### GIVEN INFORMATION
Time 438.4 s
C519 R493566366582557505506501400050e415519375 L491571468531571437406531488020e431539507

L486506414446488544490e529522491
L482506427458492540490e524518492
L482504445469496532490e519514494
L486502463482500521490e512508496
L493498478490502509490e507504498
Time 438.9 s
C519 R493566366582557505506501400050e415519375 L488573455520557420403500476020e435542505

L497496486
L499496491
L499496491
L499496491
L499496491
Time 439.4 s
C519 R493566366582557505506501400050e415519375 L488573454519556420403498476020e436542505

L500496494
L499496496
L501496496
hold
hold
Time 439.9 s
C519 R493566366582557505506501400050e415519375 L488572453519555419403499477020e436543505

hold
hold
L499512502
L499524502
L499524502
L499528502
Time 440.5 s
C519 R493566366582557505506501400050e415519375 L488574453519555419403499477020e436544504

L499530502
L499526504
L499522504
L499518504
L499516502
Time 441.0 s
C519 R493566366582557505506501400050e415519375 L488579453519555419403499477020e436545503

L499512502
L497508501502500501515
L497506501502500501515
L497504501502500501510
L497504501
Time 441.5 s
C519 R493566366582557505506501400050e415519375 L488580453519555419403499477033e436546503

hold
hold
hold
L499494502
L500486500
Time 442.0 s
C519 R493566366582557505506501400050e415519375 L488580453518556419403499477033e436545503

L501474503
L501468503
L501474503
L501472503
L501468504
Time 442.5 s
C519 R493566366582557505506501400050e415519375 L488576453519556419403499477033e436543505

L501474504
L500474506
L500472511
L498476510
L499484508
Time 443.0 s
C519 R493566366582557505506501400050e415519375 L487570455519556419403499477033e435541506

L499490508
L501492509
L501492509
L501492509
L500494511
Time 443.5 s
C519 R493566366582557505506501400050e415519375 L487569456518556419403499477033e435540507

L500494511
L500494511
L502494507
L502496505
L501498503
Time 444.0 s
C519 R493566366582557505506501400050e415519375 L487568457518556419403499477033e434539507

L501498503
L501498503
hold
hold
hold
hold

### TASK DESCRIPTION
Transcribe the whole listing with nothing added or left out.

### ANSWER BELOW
Time 438.4 s
C519 R493566366582557505506501400050e415519375 L491571468531571437406531488020e431539507

L486506414446488544490e529522491
L482506427458492540490e524518492
L482504445469496532490e519514494
L486502463482500521490e512508496
L493498478490502509490e507504498
Time 438.9 s
C519 R493566366582557505506501400050e415519375 L488573455520557420403500476020e435542505

L497496486
L499496491
L499496491
L499496491
L499496491
Time 439.4 s
C519 R493566366582557505506501400050e415519375 L488573454519556420403498476020e436542505

L500496494
L499496496
L501496496
hold
hold
Time 439.9 s
C519 R493566366582557505506501400050e415519375 L488572453519555419403499477020e436543505

hold
hold
L499512502
L499524502
L499524502
L499528502
Time 440.5 s
C519 R493566366582557505506501400050e415519375 L488574453519555419403499477020e436544504

L499530502
L499526504
L499522504
L499518504
L499516502
Time 441.0 s
C519 R493566366582557505506501400050e415519375 L488579453519555419403499477020e436545503

L499512502
L497508501502500501515
L497506501502500501515
L497504501502500501510
L497504501
Time 441.5 s
C519 R493566366582557505506501400050e415519375 L488580453519555419403499477033e436546503

hold
hold
hold
L499494502
L500486500
Time 442.0 s
C519 R493566366582557505506501400050e415519375 L488580453518556419403499477033e436545503

L501474503
L501468503
L501474503
L501472503
L501468504
Time 442.5 s
C519 R493566366582557505506501400050e415519375 L488576453519556419403499477033e436543505

L501474504
L500474506
L500472511
L498476510
L499484508
Time 443.0 s
C519 R493566366582557505506501400050e415519375 L487570455519556419403499477033e435541506

L499490508
L501492509
L501492509
L501492509
L500494511
Time 443.5 s
C519 R493566366582557505506501400050e415519375 L487569456518556419403499477033e435540507

L500494511
L500494511
L502494507
L502496505
L501498503
Time 444.0 s
C519 R493566366582557505506501400050e415519375 L487568457518556419403499477033e434539507

L501498503
L501498503
hold
hold
hold
hold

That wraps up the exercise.